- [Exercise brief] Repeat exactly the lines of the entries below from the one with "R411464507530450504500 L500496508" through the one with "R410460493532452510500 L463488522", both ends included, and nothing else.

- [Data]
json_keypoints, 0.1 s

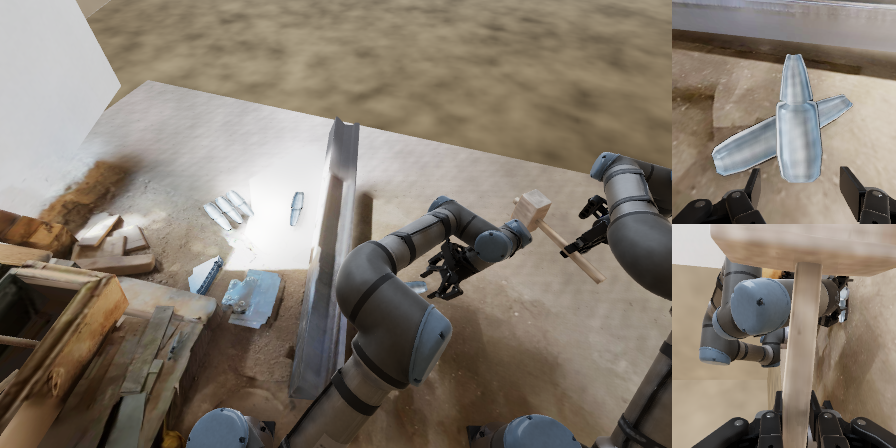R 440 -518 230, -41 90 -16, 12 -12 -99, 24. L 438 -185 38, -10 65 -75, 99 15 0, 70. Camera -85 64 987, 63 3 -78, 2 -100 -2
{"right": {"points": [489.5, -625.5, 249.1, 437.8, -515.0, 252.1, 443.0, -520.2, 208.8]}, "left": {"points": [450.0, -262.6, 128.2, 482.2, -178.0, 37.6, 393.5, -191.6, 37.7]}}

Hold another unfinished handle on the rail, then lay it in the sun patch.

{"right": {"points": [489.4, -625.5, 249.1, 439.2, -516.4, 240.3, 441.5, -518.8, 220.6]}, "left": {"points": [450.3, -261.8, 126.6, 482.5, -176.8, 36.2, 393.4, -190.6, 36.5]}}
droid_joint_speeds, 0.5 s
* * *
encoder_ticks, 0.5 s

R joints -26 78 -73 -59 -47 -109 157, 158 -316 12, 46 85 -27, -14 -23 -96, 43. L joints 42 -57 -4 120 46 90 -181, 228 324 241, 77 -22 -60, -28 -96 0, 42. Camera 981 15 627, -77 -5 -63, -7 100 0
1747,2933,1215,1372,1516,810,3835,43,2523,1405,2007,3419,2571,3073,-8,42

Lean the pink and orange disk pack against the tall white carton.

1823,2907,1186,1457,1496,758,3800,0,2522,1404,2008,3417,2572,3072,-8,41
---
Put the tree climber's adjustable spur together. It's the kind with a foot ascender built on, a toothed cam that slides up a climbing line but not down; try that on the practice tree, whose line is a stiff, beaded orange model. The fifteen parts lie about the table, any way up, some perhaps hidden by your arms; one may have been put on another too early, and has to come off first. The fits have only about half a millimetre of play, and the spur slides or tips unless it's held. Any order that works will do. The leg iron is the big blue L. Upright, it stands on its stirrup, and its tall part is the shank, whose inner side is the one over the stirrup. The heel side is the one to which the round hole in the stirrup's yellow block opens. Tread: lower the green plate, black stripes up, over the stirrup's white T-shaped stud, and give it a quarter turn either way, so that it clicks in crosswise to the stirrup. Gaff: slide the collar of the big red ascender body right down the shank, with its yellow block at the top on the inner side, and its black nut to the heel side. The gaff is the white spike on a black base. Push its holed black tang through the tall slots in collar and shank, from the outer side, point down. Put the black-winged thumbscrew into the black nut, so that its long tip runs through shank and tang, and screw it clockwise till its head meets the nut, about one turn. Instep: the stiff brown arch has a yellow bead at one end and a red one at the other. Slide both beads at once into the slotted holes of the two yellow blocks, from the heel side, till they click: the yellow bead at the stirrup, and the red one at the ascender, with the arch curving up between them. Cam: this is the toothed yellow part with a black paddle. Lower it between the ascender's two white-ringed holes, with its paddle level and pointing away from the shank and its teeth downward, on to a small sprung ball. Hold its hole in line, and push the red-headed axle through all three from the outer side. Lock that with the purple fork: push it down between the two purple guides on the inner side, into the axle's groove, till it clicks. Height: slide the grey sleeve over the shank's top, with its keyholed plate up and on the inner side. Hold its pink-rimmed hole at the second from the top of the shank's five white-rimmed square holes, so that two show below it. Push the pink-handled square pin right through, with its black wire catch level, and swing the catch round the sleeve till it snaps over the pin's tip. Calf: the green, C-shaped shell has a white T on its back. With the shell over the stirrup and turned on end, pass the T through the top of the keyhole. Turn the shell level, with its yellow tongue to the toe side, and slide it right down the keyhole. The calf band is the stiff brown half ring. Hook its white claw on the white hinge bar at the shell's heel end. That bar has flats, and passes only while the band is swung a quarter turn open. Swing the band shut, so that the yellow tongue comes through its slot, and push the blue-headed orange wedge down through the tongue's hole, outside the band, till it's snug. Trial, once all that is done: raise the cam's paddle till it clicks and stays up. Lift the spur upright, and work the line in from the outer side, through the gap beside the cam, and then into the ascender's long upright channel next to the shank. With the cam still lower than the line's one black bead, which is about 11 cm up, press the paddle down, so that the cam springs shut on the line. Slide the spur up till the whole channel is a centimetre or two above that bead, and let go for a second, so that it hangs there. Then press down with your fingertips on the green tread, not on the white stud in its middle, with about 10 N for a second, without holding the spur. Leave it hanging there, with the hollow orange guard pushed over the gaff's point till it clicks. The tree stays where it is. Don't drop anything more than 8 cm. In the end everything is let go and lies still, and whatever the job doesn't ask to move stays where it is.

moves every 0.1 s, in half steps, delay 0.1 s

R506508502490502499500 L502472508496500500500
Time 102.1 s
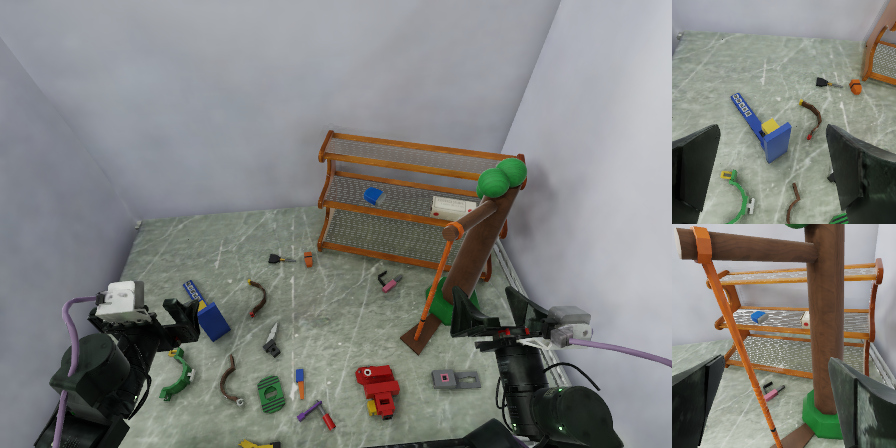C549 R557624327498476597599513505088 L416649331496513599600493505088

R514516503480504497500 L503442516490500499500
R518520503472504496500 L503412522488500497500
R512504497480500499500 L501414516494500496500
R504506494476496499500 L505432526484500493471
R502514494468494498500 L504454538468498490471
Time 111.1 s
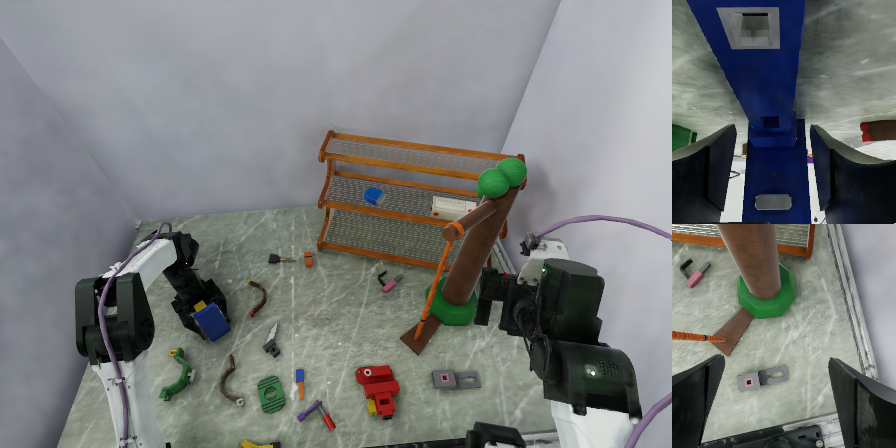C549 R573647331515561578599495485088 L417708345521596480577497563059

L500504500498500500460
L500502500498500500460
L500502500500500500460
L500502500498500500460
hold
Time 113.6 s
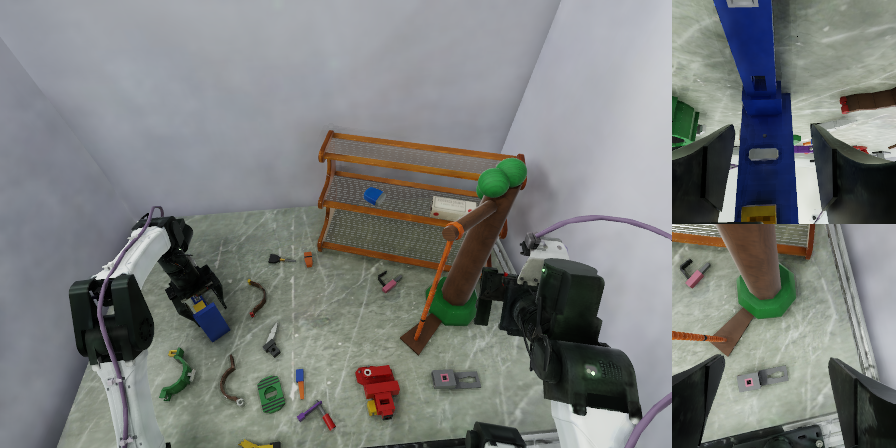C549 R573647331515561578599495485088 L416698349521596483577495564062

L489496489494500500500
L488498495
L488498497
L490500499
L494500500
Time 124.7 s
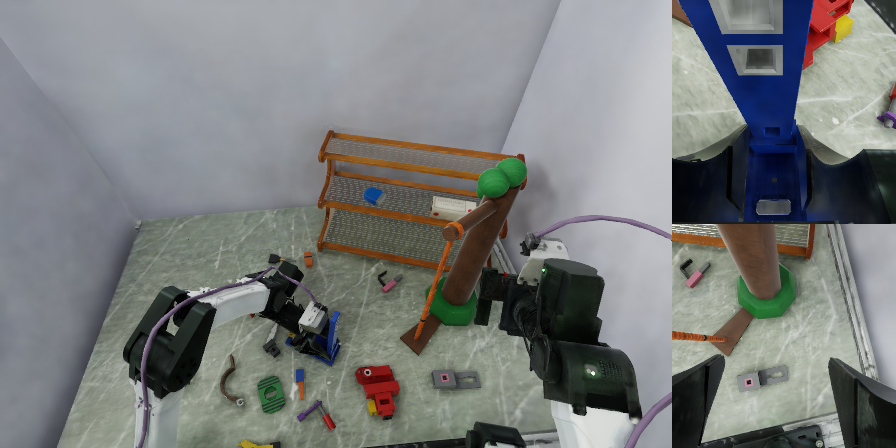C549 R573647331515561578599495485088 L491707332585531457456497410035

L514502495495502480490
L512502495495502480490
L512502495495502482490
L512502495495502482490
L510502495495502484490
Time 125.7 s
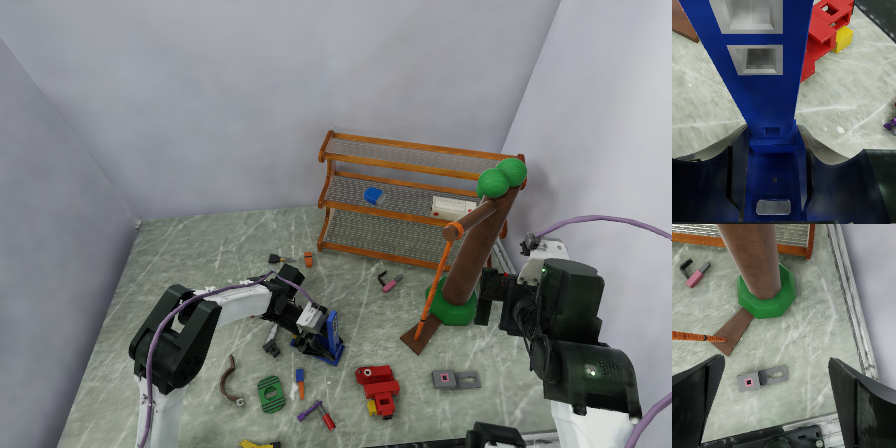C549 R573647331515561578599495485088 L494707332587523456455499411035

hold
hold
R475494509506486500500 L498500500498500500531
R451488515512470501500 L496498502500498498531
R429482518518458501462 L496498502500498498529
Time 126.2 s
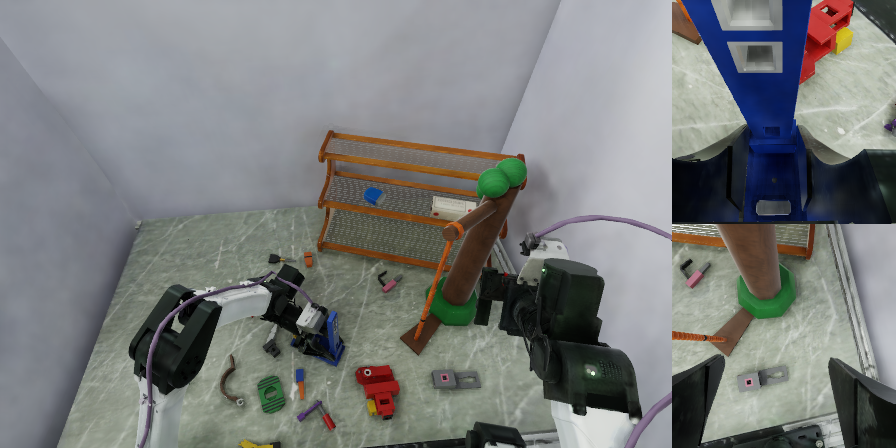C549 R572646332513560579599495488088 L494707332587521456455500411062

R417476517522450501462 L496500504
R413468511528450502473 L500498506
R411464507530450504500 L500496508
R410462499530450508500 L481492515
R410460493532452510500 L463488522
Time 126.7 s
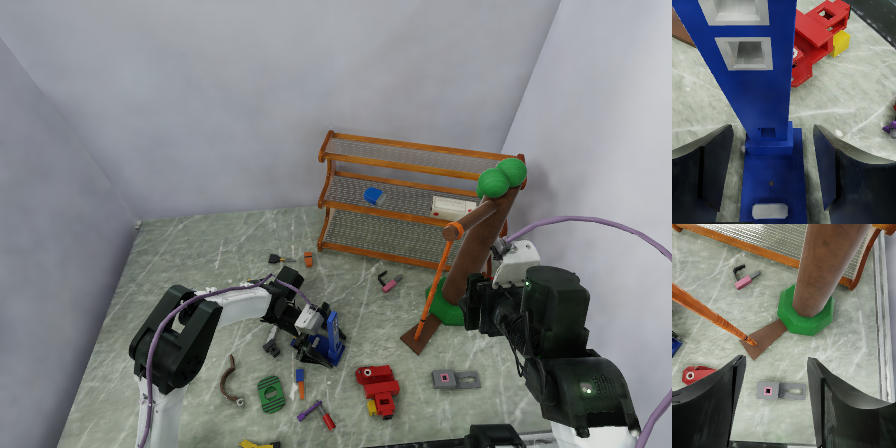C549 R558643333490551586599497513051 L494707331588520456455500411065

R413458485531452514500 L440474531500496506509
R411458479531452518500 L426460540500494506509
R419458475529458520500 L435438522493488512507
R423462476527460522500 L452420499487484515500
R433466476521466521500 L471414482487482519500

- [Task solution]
R411464507530450504500 L500496508
R410462499530450508500 L481492515
R410460493532452510500 L463488522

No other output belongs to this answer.